FSC diligently strives to be an industry leader in following federally mandated rules and regulations regarding the administration of a BMC-85 Property Broker’s Trust Agreement. We review all supplied documents to be sure that only valid claims are considered for payout against a trust. There are several categories of exemptions from federal economic regulation by the FMCSA. There are also certain categories of invalid claims:

Exemptions-

  1. The movement which occasioned your claim involved exempt commodities, such as agricultural products, horticultural products, dairy products, poultry or enumerated non-manufactured goods.


  2. It was an Intrastate movement and therefore not subject to Interstate Commerce regulation.


  3. Transportation involving prior or subsequent movements by rail (intermodal) or movements under terms of an airbill.


  4. Additional items incidental to the actual movement (e.g. trucks ordered not used, lumper or pallet fees).


Invalid-

  1. The movement which occasioned the claim did not occur within the effective term of the BMC-85 filing.


  2. A failure to establish legal liability (e.g. sufficient documentation to establish a contract existed between the broker and carrier was not provided).

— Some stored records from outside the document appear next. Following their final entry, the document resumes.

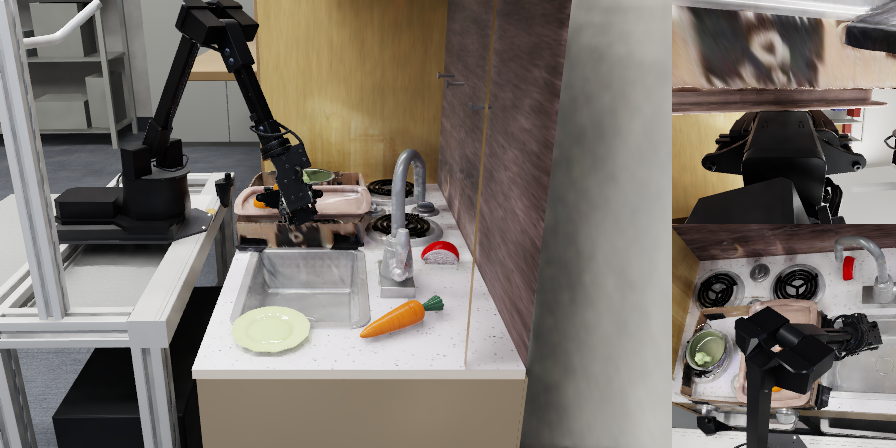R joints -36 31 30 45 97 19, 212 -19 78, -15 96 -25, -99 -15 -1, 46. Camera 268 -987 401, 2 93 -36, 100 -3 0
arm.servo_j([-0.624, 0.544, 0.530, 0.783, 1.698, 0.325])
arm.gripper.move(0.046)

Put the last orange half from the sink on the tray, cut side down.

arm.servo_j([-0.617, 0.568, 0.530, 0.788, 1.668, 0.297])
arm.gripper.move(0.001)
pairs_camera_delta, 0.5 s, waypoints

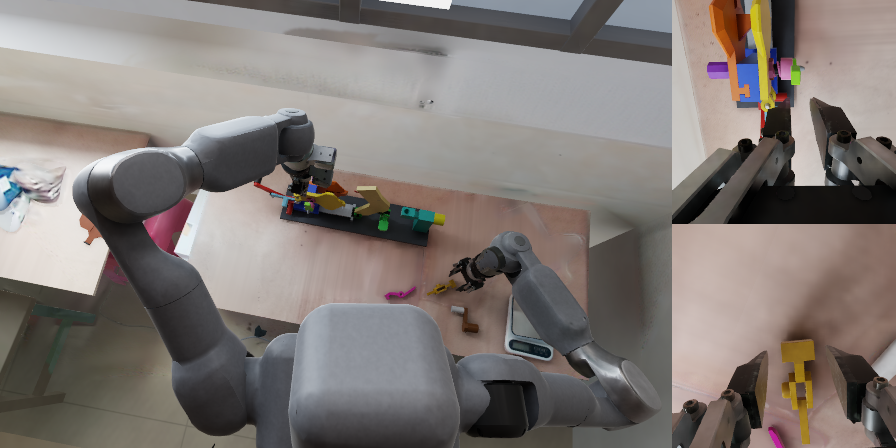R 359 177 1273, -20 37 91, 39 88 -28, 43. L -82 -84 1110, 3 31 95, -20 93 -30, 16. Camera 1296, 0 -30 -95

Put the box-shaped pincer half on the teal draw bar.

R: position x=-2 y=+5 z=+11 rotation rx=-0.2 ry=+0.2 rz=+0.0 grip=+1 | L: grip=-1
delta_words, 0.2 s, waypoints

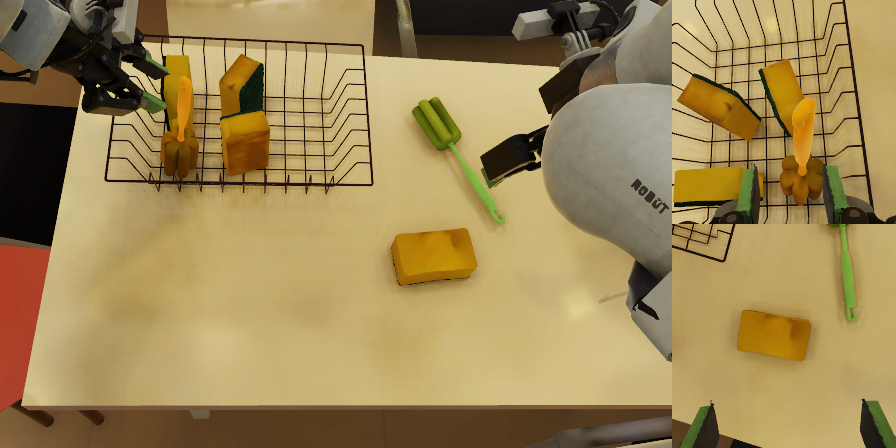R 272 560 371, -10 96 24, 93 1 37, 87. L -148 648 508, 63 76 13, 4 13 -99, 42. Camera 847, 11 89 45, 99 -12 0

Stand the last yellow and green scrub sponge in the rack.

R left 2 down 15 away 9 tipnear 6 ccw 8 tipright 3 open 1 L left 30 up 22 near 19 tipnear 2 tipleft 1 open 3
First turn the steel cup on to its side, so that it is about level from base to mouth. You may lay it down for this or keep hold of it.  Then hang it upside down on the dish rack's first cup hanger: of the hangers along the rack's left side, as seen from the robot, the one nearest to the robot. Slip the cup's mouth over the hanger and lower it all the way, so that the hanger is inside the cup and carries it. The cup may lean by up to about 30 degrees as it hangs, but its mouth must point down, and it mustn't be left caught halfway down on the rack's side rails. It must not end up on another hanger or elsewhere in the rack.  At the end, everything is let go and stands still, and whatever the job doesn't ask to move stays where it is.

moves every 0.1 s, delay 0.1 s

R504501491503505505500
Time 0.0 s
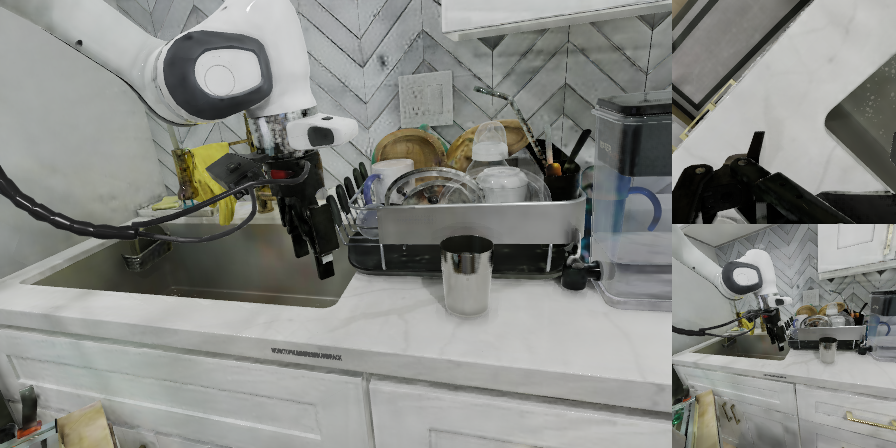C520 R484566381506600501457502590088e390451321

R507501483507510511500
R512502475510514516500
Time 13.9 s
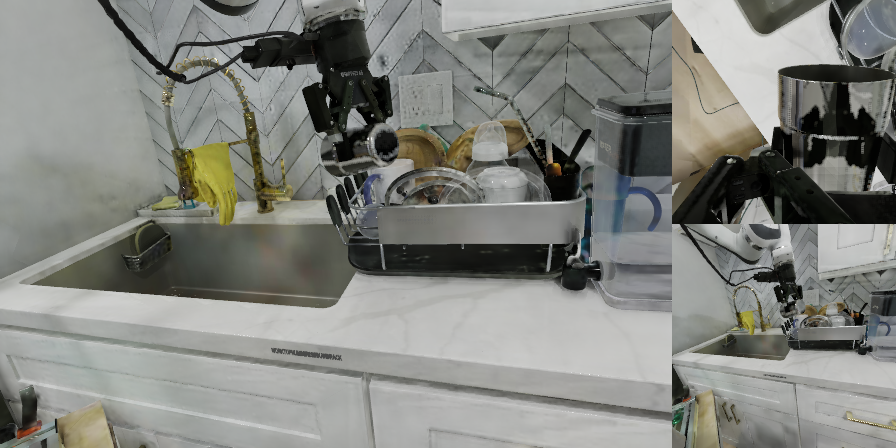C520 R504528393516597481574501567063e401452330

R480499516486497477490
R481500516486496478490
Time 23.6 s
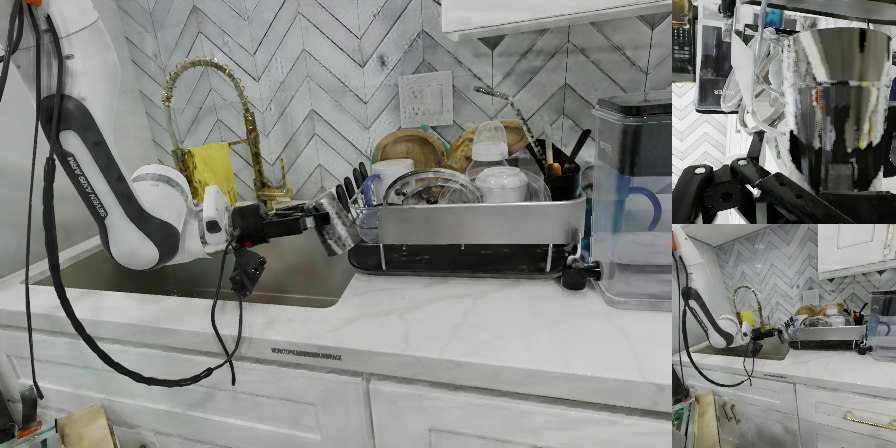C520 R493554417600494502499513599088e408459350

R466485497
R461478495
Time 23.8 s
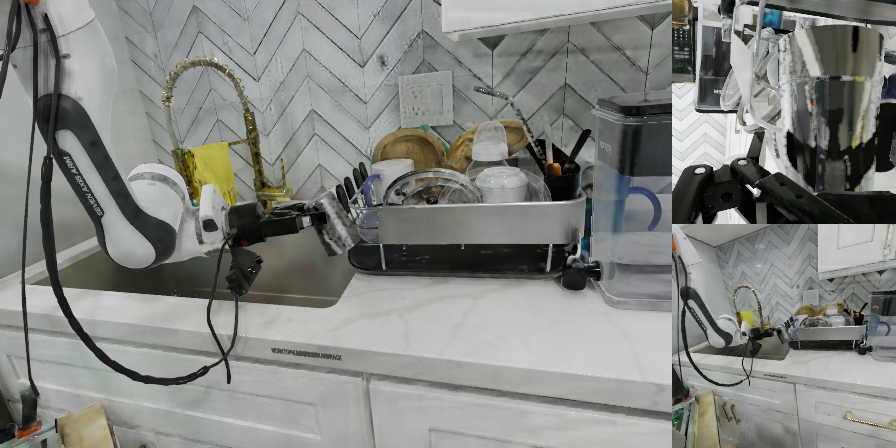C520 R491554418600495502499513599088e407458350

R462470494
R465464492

  3. The trust has been exhausted.


On occasion, claimant’s attorneys contact us and insist that “federal regulations” require that the trustee pay their claims immediately; while other claimant attorneys insist that “federal regulations” require the trustee defer payment until their client has had an opportunity to obtain a judgment against the broker. While we understand that each claimant would like to be paid immediately, we have a fiduciary responsibility to handle all claimants equally and professionally. We have established guidelines in administering claims that are fair to the majority. We strictly adhere to those guidelines.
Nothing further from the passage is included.